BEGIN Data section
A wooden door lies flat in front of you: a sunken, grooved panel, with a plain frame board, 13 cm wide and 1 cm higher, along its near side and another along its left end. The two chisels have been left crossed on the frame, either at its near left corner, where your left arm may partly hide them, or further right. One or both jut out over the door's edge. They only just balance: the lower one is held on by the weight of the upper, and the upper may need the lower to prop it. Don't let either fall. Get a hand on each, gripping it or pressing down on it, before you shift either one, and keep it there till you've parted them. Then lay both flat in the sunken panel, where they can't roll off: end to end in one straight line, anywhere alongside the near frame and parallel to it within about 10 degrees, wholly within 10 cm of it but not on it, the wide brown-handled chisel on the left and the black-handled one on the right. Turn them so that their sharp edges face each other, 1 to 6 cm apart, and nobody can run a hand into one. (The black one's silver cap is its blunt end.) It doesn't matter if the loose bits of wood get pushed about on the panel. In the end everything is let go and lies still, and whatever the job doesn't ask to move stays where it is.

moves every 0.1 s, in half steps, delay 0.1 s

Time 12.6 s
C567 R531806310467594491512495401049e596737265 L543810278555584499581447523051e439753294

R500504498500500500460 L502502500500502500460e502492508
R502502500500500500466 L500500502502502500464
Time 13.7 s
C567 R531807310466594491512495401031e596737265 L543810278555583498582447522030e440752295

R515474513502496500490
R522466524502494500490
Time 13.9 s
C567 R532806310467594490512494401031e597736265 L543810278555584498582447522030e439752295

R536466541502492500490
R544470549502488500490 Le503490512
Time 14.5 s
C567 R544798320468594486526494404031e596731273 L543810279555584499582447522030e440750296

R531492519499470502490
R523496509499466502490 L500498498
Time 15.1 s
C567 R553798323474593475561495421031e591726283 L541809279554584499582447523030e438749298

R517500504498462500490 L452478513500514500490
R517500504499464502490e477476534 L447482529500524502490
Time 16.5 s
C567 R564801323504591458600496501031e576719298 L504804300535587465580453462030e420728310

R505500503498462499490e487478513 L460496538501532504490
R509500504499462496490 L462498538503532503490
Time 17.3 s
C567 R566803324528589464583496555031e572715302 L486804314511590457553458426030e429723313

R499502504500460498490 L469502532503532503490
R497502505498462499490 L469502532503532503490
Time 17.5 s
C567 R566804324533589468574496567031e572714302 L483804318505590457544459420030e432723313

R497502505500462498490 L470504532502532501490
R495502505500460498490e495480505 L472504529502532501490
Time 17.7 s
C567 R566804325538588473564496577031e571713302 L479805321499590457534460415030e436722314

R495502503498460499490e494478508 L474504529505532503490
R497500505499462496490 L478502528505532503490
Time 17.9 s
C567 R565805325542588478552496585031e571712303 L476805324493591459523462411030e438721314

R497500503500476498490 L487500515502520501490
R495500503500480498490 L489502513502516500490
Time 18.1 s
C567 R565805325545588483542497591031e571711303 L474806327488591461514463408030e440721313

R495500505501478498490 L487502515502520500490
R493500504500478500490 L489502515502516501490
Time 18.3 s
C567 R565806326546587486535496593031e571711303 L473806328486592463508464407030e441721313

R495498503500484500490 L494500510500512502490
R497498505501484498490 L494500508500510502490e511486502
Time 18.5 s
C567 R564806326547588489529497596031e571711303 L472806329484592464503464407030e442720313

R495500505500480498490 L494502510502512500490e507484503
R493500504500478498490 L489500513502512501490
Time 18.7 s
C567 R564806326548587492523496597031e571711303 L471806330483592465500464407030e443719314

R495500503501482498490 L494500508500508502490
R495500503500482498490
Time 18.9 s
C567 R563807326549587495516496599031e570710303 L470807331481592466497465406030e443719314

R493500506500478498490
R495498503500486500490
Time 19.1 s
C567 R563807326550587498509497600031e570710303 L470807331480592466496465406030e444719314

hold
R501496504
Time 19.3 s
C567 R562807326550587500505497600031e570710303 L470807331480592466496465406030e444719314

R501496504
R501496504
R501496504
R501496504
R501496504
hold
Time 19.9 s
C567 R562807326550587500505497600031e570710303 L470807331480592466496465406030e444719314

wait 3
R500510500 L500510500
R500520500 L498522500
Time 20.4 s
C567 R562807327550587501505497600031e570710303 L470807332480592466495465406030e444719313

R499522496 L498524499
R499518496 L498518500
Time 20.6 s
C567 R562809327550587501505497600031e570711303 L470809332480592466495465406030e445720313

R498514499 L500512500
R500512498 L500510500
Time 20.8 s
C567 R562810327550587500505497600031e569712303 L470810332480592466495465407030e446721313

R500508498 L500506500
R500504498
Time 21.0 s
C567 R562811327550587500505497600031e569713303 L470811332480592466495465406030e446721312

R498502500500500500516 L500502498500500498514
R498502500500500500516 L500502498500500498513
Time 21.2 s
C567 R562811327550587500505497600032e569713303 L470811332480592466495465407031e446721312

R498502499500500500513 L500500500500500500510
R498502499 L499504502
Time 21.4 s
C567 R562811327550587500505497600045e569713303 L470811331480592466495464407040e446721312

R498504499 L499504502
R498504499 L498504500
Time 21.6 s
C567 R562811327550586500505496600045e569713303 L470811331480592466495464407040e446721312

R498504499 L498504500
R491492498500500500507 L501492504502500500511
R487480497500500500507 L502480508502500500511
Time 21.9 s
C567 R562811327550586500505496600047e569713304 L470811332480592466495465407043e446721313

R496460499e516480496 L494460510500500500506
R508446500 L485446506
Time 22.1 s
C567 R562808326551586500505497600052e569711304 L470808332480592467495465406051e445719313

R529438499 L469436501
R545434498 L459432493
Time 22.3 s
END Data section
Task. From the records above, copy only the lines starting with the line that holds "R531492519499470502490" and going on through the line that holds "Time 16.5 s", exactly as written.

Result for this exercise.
R531492519499470502490
R523496509499466502490 L500498498
Time 15.1 s
C567 R553798323474593475561495421031e591726283 L541809279554584499582447523030e438749298

R517500504498462500490 L452478513500514500490
R517500504499464502490e477476534 L447482529500524502490
Time 16.5 s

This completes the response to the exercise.